Arabo? No, giapponese! – Toyota docet. Termine nipponico che letteralmente significa “segnale”, il Kanban è un elemento del sistema “just in time” che prevede il reintegro delle scorte man mano che vengono utilizzate. Questo si traduce in riordini effettuati in metodologia “pull”, ovvero “tirati” dagli ordini di produzione.

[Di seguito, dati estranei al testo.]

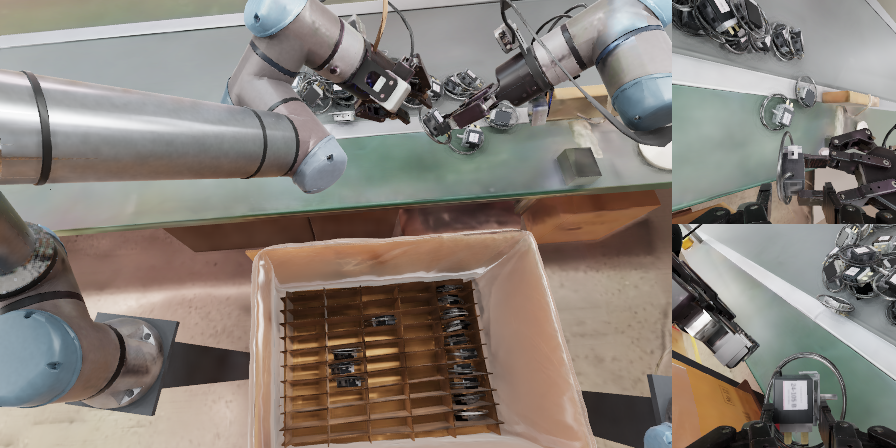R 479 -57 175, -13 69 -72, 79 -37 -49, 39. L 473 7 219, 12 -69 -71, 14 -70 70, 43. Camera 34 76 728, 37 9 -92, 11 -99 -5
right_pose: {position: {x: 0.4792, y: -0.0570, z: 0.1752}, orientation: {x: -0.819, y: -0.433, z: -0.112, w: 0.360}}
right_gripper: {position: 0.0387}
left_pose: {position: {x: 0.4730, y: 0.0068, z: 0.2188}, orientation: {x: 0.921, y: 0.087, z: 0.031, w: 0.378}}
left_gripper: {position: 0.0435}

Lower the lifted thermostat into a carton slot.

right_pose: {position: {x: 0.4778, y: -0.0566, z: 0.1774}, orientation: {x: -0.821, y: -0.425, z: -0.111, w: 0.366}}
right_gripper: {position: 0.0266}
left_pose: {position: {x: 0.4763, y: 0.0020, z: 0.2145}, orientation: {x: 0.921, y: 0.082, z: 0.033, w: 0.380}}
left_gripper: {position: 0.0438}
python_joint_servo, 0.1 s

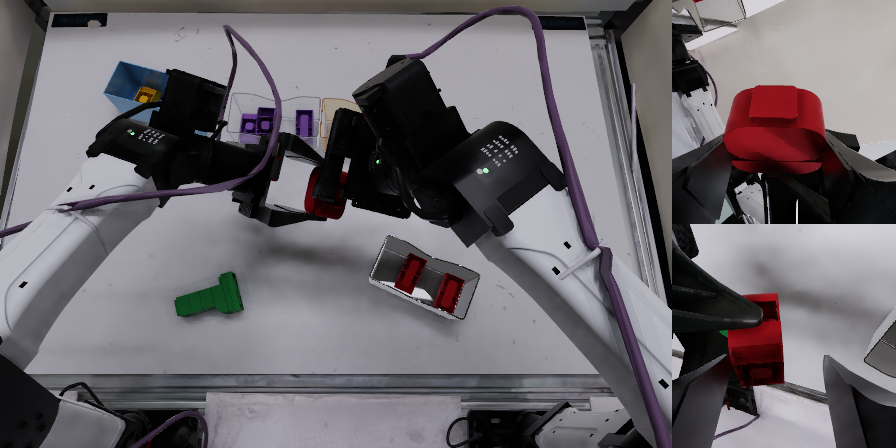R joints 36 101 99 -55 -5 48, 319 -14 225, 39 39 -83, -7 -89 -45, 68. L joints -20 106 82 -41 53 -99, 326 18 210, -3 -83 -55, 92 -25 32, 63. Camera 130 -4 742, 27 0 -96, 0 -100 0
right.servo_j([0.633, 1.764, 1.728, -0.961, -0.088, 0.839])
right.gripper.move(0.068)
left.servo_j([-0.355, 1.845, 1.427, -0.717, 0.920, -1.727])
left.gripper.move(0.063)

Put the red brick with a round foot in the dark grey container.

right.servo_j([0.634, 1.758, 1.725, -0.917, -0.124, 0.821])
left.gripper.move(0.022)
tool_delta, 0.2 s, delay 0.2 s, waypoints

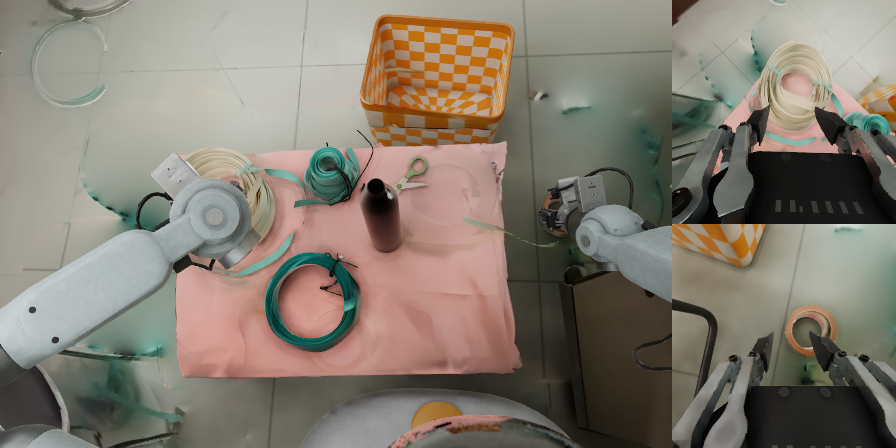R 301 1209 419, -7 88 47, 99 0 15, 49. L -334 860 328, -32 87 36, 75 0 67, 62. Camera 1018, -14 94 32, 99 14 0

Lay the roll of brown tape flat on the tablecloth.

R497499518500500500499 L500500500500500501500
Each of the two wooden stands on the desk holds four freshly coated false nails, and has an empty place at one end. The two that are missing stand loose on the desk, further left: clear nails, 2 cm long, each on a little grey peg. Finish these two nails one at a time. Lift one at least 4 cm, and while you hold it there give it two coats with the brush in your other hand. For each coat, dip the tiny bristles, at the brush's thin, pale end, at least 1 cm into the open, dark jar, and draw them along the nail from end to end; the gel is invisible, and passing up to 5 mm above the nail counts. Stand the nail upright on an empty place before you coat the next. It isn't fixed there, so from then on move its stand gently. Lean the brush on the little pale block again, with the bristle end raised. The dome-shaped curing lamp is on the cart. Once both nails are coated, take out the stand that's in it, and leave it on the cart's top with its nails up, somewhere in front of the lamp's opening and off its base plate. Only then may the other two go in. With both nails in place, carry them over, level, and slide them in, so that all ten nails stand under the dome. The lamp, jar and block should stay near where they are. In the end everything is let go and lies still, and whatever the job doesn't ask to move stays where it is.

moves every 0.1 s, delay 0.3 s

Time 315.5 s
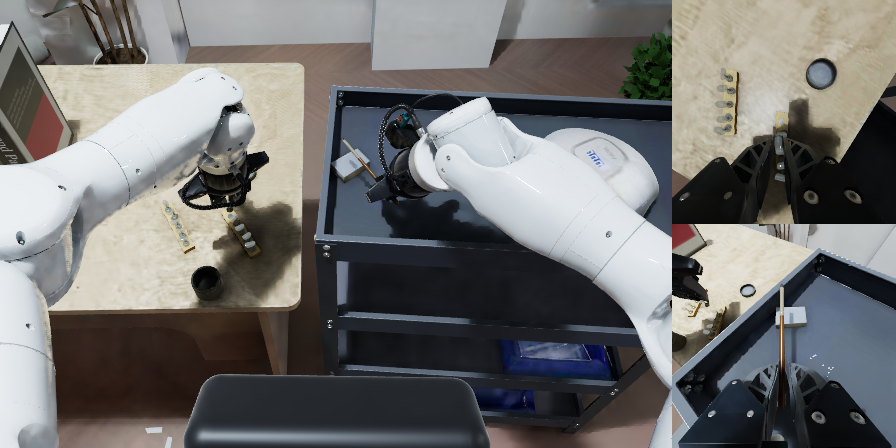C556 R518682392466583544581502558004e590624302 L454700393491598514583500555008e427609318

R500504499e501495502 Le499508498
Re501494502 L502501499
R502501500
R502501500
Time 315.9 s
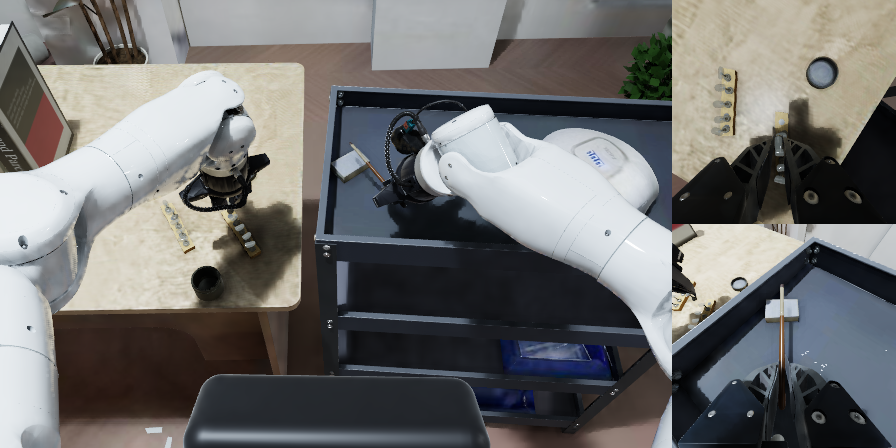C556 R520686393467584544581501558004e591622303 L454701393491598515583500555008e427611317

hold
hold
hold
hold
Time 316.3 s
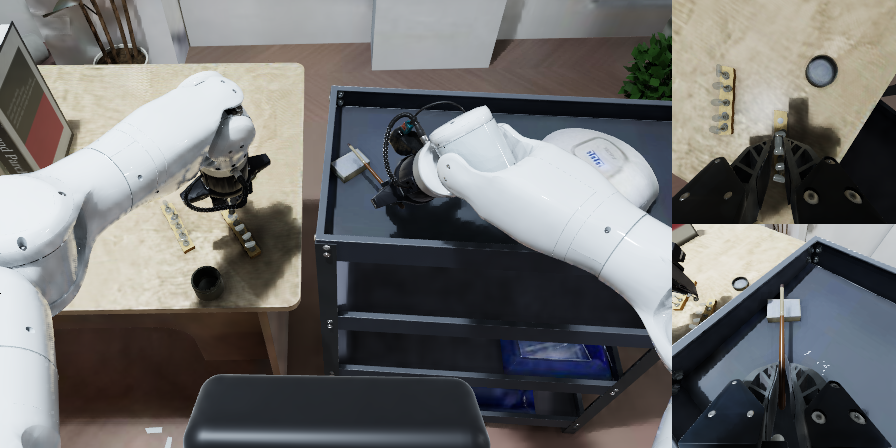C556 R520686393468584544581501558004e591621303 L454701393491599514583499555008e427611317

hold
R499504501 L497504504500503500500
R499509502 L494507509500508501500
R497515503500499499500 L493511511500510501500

A livello pratico “il segnale” è costituito da un cartellino su cui sono scritte informazioni specifiche dei singoli articoli (materie prime e strumenti ) presenti in azienda stoccati in contenitori su cui vengono apposti  diversi cartellini. Una volta che un contenitore risulta svuotato – e quindi la scorta esaurita – il cartellino corrispondente viene staccato e apposto su una lavagna in carico ad un operatore che ne leggerà – tramite apposito lettore – il QR code sopra riportato ed emetterà un ordine di “rifornimento” per un altro contenitore (contenente la stessa quantità di prodotto di quello svuotato) prima di riposizionare il cartellino nella parte di lavagna destinata ai kanban già ordinati. Grazie a questo sistema il dimensionamento dei contenitori presenti in azienda e/o il loro numero è sempre condizionato ai consumi, alle tempistiche di gestione logistica e al valore di acquisto.

Niente panico: il rifornimento è sempre garantito dalla presenza simultanea di contenitori “pronti per la consegna” presso il magazzini dei fornitori e di ordini produttivi in WIP (work in progress) a reintegro dei contenitori in uscita. Il flusso di approvvigionamento, così ottimizzato, evita -sulla produzione ripetitiva – alti stock di magazzino e i costi derivanti, garantendo la disponibilità dei materiali necessari all’azienda.

Adottando il metodo Kanban ATP ha scelto – già dal 2016 – di cambiare punto d’osservazione analizzando il processo produttivo come un’operazione che va da valle a monte e che si concentra sui materiali e pezzi nel momento si rendono necessari.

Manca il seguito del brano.